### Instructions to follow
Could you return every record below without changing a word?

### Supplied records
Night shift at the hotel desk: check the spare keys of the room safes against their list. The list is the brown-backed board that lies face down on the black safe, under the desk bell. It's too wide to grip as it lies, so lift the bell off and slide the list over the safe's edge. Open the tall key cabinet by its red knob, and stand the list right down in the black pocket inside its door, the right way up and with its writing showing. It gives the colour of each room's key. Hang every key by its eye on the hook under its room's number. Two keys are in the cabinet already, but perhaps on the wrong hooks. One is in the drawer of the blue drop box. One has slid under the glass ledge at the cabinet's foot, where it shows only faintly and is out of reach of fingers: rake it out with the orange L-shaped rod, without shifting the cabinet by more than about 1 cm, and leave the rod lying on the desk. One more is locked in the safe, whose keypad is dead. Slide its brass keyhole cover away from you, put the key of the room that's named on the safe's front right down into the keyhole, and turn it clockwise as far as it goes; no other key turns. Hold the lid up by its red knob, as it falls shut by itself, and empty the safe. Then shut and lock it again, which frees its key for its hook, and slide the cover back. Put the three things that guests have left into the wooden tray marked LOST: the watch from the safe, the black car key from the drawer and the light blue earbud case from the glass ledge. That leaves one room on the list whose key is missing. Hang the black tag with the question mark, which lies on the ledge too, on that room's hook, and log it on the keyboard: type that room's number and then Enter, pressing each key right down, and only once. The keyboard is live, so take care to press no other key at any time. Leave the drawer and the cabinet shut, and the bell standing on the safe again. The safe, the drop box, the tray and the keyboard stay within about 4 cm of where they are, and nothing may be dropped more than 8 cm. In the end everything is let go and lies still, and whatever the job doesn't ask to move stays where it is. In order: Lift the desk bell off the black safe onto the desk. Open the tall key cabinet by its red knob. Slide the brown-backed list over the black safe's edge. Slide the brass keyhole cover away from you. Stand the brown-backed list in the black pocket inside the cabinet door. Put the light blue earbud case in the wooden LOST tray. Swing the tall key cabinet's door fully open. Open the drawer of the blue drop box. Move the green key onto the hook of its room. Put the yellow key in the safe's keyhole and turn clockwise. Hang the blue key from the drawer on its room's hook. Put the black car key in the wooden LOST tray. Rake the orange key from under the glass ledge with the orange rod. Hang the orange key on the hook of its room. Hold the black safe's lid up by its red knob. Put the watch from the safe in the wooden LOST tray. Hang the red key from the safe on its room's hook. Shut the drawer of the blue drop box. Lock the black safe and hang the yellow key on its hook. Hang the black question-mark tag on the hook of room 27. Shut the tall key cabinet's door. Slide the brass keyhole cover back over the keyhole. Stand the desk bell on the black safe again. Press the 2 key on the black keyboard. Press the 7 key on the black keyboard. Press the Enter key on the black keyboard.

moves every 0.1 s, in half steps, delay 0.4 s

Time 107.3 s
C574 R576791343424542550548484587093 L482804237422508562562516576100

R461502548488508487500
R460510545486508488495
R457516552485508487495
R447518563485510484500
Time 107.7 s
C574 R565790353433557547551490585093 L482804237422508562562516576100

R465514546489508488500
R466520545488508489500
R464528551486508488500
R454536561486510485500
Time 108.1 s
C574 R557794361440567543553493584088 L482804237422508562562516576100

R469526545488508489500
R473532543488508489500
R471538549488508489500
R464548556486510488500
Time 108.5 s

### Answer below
Night shift at the hotel desk: check the spare keys of the room safes against their list. The list is the brown-backed board that lies face down on the black safe, under the desk bell. It's too wide to grip as it lies, so lift the bell off and slide the list over the safe's edge. Open the tall key cabinet by its red knob, and stand the list right down in the black pocket inside its door, the right way up and with its writing showing. It gives the colour of each room's key. Hang every key by its eye on the hook under its room's number. Two keys are in the cabinet already, but perhaps on the wrong hooks. One is in the drawer of the blue drop box. One has slid under the glass ledge at the cabinet's foot, where it shows only faintly and is out of reach of fingers: rake it out with the orange L-shaped rod, without shifting the cabinet by more than about 1 cm, and leave the rod lying on the desk. One more is locked in the safe, whose keypad is dead. Slide its brass keyhole cover away from you, put the key of the room that's named on the safe's front right down into the keyhole, and turn it clockwise as far as it goes; no other key turns. Hold the lid up by its red knob, as it falls shut by itself, and empty the safe. Then shut and lock it again, which frees its key for its hook, and slide the cover back. Put the three things that guests have left into the wooden tray marked LOST: the watch from the safe, the black car key from the drawer and the light blue earbud case from the glass ledge. That leaves one room on the list whose key is missing. Hang the black tag with the question mark, which lies on the ledge too, on that room's hook, and log it on the keyboard: type that room's number and then Enter, pressing each key right down, and only once. The keyboard is live, so take care to press no other key at any time. Leave the drawer and the cabinet shut, and the bell standing on the safe again. The safe, the drop box, the tray and the keyboard stay within about 4 cm of where they are, and nothing may be dropped more than 8 cm. In the end everything is let go and lies still, and whatever the job doesn't ask to move stays where it is. In order: Lift the desk bell off the black safe onto the desk. Open the tall key cabinet by its red knob. Slide the brown-backed list over the black safe's edge. Slide the brass keyhole cover away from you. Stand the brown-backed list in the black pocket inside the cabinet door. Put the light blue earbud case in the wooden LOST tray. Swing the tall key cabinet's door fully open. Open the drawer of the blue drop box. Move the green key onto the hook of its room. Put the yellow key in the safe's keyhole and turn clockwise. Hang the blue key from the drawer on its room's hook. Put the black car key in the wooden LOST tray. Rake the orange key from under the glass ledge with the orange rod. Hang the orange key on the hook of its room. Hold the black safe's lid up by its red knob. Put the watch from the safe in the wooden LOST tray. Hang the red key from the safe on its room's hook. Shut the drawer of the blue drop box. Lock the black safe and hang the yellow key on its hook. Hang the black question-mark tag on the hook of room 27. Shut the tall key cabinet's door. Slide the brass keyhole cover back over the keyhole. Stand the desk bell on the black safe again. Press the 2 key on the black keyboard. Press the 7 key on the black keyboard. Press the Enter key on the black keyboard.

moves every 0.1 s, in half steps, delay 0.4 s

Time 107.3 s
C574 R576791343424542550548484587093 L482804237422508562562516576100

R461502548488508487500
R460510545486508488495
R457516552485508487495
R447518563485510484500
Time 107.7 s
C574 R565790353433557547551490585093 L482804237422508562562516576100

R465514546489508488500
R466520545488508489500
R464528551486508488500
R454536561486510485500
Time 108.1 s
C574 R557794361440567543553493584088 L482804237422508562562516576100

R469526545488508489500
R473532543488508489500
R471538549488508489500
R464548556486510488500
Time 108.5 s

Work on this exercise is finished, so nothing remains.